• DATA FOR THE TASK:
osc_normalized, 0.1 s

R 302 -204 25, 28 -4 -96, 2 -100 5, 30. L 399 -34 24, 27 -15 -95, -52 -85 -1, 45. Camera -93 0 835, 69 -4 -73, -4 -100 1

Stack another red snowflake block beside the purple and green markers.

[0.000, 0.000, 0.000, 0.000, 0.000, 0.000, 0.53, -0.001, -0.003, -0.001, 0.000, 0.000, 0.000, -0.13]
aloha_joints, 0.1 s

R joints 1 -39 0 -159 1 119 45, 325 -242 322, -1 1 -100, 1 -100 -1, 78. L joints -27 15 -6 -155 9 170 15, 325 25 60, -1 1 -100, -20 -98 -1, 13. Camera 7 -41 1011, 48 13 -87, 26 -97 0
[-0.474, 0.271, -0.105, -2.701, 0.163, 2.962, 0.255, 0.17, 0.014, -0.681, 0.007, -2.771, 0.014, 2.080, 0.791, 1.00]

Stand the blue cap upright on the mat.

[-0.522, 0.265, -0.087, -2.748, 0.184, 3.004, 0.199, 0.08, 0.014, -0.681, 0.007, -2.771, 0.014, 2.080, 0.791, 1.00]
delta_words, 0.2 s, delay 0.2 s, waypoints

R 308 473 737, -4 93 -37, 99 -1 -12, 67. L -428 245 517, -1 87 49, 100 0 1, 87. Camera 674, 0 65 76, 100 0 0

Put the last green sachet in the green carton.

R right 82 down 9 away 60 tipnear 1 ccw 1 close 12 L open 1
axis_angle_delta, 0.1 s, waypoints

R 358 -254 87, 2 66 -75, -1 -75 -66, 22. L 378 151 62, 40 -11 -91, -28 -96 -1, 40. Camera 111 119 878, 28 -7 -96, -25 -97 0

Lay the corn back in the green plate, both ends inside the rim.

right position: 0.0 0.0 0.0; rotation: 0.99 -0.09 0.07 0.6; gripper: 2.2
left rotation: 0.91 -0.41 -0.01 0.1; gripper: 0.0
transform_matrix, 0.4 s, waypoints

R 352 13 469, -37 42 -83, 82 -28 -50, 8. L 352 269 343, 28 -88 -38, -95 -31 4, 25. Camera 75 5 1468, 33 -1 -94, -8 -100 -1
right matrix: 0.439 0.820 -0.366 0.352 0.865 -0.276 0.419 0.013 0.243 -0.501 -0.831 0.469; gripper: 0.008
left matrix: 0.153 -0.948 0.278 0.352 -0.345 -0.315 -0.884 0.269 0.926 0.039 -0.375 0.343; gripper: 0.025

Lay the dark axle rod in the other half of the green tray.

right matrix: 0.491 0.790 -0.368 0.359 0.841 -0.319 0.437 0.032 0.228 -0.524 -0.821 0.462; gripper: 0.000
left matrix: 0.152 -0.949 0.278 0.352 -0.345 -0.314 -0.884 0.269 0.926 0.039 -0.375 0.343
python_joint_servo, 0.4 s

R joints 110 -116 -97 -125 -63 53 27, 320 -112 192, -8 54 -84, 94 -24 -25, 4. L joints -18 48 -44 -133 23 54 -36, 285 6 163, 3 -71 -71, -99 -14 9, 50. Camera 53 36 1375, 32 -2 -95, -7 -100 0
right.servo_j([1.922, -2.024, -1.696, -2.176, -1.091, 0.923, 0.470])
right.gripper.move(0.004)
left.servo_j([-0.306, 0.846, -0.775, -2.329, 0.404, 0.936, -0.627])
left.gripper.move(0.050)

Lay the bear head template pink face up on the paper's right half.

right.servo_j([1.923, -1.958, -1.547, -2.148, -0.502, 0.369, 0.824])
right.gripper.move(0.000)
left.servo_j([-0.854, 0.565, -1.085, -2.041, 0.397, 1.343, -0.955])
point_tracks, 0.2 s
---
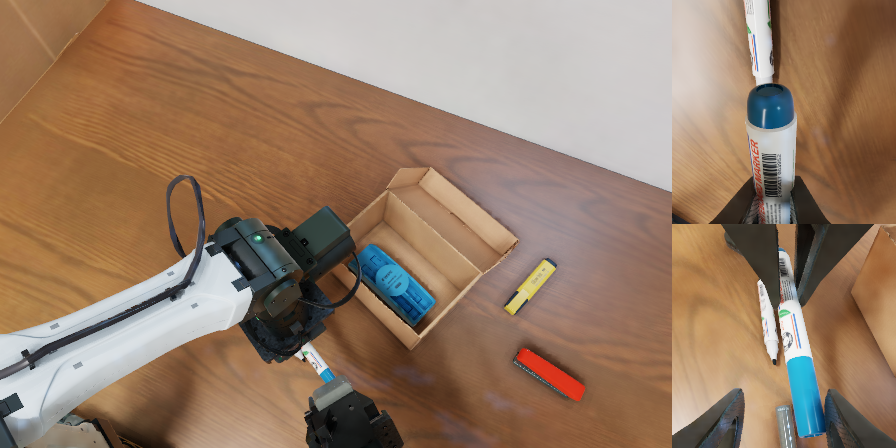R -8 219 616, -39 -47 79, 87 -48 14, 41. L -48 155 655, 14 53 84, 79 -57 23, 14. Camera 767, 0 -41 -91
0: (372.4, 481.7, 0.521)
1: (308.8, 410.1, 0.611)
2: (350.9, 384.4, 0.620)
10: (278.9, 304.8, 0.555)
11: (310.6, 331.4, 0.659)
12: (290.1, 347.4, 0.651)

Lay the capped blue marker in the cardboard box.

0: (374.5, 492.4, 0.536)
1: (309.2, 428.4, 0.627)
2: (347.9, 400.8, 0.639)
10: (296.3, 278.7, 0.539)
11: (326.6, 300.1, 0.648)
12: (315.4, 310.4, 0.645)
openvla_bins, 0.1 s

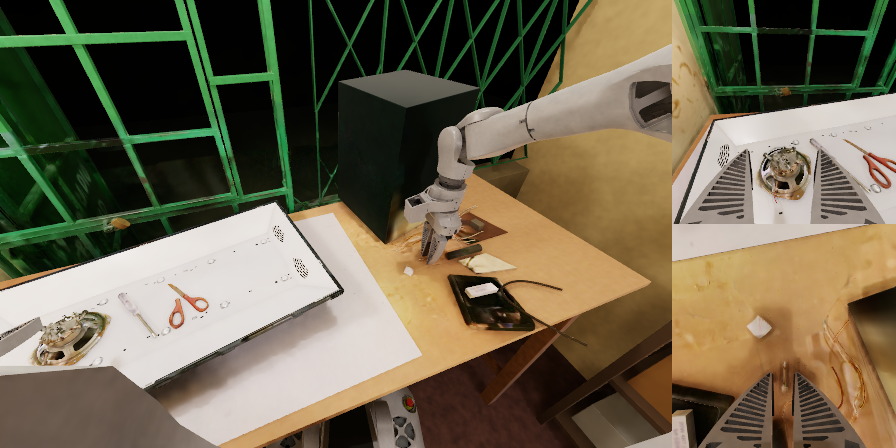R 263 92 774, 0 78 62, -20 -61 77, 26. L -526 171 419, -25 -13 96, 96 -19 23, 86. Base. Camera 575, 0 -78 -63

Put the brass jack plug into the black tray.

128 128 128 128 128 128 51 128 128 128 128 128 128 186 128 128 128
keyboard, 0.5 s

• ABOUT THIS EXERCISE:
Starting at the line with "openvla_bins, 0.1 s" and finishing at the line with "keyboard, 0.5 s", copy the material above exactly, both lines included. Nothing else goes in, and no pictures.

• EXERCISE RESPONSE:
openvla_bins, 0.1 s

R 263 92 774, 0 78 62, -20 -61 77, 26. L -526 171 419, -25 -13 96, 96 -19 23, 86. Base. Camera 575, 0 -78 -63

Put the brass jack plug into the black tray.

128 128 128 128 128 128 51 128 128 128 128 128 128 186 128 128 128
keyboard, 0.5 s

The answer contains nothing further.